Towards a Pattern Taxonomy

There is a lot of information about what all patterns have in common--generally a solution to a particular problem in a particular context. But it is difficult to define a taxonomy of patterns because one would need to define criteria for creating the taxonomy and for placing a pattern in one place in the taxonomy versus another. Of course, if this were easy, we wouldn't need an OOPSLA workshop to discuss it. Here are the kinds of patterns currently being produced by the patterns community:

Categories of Patterns	Comments	Types of Problems	Types of Solutions	Software Development Phase
Design patterns	related to general computer science concepts, application-independent	clarity of design, multiplication of classes, adaptability to changing requirements, etc.	factoring behavior, Class-Responsibility-Contract (CRC)	Detailed Design
Process or Organizational patterns	related to development or project management processes or techniques, or organization structures	productivity, effective and efficient communication	team building, software life-cycle, role assignment, communication prescriptions	Planning
Analysis patterns	usually application- or industry-specific	modeling the domain, completeness, integrating/balancing multiple goals, planning for common additional features	domain models, knowledge about what to include (e.g., logging & restart)	Analysis
Architectural Patterns	related to how objects interact within or between architectural layers	architectural problems, adaptability to changing requirements, performance, modularity, coupling	inter-object calling patterns (similar to Design patterns), architectural decisions and criteria, packaging functionality	Early Design
Idioms	coding and project standards	doing common, well-understood operations in a new environment, or across a large group, readability, predictability	very specific to a language, platform, or environment	Implementation, Maintenance, Deployment

Suppose we had this pattern taxonomy fully specified.
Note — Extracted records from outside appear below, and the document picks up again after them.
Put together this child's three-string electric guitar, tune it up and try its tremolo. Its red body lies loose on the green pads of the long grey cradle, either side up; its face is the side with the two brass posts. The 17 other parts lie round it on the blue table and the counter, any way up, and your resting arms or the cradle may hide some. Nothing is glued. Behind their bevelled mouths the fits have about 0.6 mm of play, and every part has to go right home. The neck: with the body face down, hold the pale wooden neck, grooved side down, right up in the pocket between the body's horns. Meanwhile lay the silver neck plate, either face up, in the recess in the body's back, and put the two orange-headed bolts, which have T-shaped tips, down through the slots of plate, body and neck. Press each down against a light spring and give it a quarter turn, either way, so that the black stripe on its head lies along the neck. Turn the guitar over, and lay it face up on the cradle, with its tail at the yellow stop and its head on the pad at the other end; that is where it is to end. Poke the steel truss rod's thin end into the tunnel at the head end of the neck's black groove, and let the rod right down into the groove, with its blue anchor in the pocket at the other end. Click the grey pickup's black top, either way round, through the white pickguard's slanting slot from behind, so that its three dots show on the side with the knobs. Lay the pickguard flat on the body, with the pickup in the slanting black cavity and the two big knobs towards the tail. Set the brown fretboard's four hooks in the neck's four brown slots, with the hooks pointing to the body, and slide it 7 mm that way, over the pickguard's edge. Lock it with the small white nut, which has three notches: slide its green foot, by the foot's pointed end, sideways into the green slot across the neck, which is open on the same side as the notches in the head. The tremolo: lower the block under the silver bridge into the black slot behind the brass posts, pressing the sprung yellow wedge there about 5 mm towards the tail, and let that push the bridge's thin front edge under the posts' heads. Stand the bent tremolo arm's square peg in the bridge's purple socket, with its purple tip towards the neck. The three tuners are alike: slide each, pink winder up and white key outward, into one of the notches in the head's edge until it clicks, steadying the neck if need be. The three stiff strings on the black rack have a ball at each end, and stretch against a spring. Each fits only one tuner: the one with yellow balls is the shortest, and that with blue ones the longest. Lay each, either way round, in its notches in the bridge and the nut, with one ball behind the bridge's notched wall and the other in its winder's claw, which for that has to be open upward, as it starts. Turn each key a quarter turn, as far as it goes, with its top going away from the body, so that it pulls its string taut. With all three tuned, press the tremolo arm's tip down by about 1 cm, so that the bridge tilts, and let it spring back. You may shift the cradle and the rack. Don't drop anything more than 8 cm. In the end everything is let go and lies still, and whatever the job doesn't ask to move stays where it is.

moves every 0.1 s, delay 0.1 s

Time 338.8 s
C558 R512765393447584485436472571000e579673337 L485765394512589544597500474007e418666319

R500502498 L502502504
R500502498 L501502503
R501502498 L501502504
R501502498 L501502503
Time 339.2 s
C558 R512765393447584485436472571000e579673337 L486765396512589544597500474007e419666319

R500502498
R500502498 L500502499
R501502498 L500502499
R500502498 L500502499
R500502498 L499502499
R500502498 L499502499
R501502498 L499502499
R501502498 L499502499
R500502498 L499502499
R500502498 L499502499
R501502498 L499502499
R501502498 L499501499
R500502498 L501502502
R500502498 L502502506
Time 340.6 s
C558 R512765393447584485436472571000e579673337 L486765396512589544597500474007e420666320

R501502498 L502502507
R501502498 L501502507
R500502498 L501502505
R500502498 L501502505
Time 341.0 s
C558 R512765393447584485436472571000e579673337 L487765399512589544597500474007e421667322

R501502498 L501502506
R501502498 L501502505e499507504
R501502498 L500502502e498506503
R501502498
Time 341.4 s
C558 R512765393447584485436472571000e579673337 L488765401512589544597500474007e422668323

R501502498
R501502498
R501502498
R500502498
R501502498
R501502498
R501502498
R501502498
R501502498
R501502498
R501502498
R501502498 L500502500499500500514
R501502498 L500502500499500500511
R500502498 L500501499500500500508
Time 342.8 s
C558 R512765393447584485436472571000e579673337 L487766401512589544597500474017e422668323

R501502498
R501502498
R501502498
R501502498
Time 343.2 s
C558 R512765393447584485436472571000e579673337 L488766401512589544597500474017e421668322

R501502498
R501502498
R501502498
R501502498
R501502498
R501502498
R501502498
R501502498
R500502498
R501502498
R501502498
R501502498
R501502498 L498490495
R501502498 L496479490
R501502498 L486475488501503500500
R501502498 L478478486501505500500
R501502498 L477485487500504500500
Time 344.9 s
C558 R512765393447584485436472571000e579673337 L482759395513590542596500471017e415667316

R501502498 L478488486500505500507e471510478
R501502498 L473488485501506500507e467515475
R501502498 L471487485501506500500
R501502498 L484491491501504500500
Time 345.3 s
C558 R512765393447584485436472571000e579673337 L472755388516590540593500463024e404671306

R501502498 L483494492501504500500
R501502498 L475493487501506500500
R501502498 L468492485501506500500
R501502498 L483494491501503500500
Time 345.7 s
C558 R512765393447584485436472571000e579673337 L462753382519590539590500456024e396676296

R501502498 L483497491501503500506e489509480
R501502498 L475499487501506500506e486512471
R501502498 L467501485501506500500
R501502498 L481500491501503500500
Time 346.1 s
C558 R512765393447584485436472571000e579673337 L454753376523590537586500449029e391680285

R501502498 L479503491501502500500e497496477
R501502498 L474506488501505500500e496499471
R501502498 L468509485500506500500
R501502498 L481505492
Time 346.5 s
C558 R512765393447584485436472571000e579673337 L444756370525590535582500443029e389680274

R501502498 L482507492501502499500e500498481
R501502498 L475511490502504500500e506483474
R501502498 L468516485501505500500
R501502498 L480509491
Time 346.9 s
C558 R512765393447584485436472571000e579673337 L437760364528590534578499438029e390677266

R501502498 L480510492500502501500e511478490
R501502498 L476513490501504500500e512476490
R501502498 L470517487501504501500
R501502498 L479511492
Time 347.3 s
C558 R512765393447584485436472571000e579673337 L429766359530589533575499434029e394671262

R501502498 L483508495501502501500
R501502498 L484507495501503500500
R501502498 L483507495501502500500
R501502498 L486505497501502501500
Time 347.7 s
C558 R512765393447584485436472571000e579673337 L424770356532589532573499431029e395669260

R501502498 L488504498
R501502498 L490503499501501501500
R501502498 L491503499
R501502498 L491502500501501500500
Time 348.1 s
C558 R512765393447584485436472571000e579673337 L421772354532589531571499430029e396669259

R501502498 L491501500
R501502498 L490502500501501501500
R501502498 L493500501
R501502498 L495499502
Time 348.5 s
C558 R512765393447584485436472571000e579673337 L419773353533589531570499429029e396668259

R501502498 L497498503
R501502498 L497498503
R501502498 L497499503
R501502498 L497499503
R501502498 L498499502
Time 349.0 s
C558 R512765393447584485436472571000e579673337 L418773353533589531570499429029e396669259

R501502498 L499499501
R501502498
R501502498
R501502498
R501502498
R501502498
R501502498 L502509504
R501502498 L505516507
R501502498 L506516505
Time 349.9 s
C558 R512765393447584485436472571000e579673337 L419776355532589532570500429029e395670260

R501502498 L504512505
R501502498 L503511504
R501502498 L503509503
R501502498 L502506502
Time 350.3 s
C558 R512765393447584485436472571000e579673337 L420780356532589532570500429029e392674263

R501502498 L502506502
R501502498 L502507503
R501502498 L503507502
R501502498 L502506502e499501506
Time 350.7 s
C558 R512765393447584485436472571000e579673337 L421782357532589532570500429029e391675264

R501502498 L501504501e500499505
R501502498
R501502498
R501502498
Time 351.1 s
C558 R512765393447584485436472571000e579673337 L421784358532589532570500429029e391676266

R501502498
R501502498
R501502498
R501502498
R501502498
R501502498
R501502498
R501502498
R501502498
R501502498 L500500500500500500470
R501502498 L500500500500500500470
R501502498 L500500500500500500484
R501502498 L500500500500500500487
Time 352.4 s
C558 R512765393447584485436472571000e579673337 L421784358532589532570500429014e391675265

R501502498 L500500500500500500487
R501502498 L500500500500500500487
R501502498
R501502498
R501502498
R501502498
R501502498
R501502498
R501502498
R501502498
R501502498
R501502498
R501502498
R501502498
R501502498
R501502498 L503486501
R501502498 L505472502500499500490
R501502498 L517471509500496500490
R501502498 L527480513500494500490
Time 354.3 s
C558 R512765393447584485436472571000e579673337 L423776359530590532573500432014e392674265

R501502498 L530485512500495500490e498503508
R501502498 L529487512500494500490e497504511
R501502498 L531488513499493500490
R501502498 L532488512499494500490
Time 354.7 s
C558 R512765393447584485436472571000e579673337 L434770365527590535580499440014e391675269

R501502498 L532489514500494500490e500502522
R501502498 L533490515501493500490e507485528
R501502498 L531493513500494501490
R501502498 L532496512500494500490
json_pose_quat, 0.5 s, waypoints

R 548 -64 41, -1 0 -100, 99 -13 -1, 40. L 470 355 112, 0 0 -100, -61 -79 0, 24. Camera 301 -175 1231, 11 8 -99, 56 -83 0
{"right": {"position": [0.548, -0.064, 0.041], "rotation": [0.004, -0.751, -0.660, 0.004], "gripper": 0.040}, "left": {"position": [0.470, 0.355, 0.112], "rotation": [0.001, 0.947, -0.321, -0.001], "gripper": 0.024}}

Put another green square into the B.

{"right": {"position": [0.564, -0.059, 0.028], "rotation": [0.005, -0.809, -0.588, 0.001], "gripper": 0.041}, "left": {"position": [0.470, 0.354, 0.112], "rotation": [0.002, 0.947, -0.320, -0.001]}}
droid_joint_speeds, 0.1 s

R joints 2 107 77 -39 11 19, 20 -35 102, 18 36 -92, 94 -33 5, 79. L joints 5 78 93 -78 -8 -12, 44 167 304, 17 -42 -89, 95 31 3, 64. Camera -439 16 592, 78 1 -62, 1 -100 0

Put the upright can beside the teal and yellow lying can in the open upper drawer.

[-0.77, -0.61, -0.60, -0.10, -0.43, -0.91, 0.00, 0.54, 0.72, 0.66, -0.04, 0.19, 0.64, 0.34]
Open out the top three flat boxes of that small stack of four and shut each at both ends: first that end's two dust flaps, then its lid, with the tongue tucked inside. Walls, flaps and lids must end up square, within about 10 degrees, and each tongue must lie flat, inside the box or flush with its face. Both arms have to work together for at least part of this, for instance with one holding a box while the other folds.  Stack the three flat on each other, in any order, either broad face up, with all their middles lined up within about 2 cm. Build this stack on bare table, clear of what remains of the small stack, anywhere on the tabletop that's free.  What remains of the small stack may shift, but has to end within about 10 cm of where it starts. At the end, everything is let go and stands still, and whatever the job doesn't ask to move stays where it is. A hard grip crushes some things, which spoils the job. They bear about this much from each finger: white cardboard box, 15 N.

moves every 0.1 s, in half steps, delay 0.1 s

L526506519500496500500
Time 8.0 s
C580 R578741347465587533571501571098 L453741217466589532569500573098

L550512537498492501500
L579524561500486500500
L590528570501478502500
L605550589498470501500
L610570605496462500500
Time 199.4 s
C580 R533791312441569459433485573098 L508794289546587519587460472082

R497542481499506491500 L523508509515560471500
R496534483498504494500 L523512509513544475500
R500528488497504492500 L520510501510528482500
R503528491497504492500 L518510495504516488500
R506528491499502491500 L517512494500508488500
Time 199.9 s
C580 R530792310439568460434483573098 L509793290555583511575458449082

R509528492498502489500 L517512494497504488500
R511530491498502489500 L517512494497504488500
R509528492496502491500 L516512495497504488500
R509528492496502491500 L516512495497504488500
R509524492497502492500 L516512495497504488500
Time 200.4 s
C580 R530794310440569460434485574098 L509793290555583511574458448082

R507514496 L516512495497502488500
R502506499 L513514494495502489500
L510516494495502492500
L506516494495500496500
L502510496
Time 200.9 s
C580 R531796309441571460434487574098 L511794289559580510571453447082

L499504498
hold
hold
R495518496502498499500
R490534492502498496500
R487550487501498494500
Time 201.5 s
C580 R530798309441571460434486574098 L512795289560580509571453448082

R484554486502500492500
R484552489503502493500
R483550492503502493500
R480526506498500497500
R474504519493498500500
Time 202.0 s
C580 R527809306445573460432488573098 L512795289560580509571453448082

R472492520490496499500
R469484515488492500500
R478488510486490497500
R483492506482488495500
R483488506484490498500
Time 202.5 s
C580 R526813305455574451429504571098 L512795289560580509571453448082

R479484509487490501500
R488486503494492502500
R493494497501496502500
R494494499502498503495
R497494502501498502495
What would it look like? How would one use it? How would I place my brand-new pattern into the taxonomy? I suggest that we look at such a pattern taxonomy from a pragmatic perspective: the view of someone who is looking for a solution to a particular problem. If somehow one could access all known patterns organized into this taxonomy, how would the person think about browsing the taxonomy? I would think that the first level should be based on target audience (role in the development process, e.g., Project Manager, CIO, architect, designer, etc.). The top layer might be Software Development Organization (CIO), Project Management, Software Development Processes, Software Development Techniques. (Note that Project Management is separate from Software Development Processes because the former is about managing a software project and the latter is about developing a software product. (Brian: I know you know this, but not everyone does.)) Most of the patterns that are discussed by the patterns community lie in the last category, Software Development Techniques.

The subsequent levels should be based on the degree of abstraction in the problem description, and the breadth of applicability of the solution. For example, I would expect domain-specific patterns to be lower in the taxonomy than domain-independent ones. But one could get to the domain-specific patterns by browsing through a domain-independent pattern that solves the same or similar problem. That is, the domain-specific pattern would be an example of applying the domain-independent pattern to a given domain. One would expect that the software development phase to which a pattern applies would advance (go from "Planning" to "Maintenance") as one goes further down the taxonomy. This is reasonable because the problems, solutions, and software artifacts one encounters become more detailed and specific as one moves through the software development life-cycle (SDLC).

Problems with this Pattern Taxonomy

This "pattern taxonomy" is not strictly a taxonomy. It doesn't allow you to assign a kingdom, family, genus, species to a given pattern based on the its inherent features or properties (e.g., animal, vertebrate, mammal, primate, intelligent ==> homo sapiens). Instead it uses a relative measure of where the pattern lies on the continuum from abstract to specific. Also, the problems in creating a pattern taxonomy are, in my opinion, similar to those in creating a library of reusable components to be used across an organization. Software engineers would like such a library to be organized similar to how electrical engineers search for chips or components to be used on a PCB. But unfortunately, software engineering does not have such an undisputable framework as electrical engineering has in the laws of physics.

Also, one rarely considers a pattern independent of other patterns; hence, the concept of a pattern language. A pattern author often references other patterns in the standard "Related Patterns" section, even if the pattern is not in a pattern language. Therefore, this (non)taxonomy would need some way of linking patterns together, both as declared by the author and as decided by the pattern (non)taxonomy maintainer.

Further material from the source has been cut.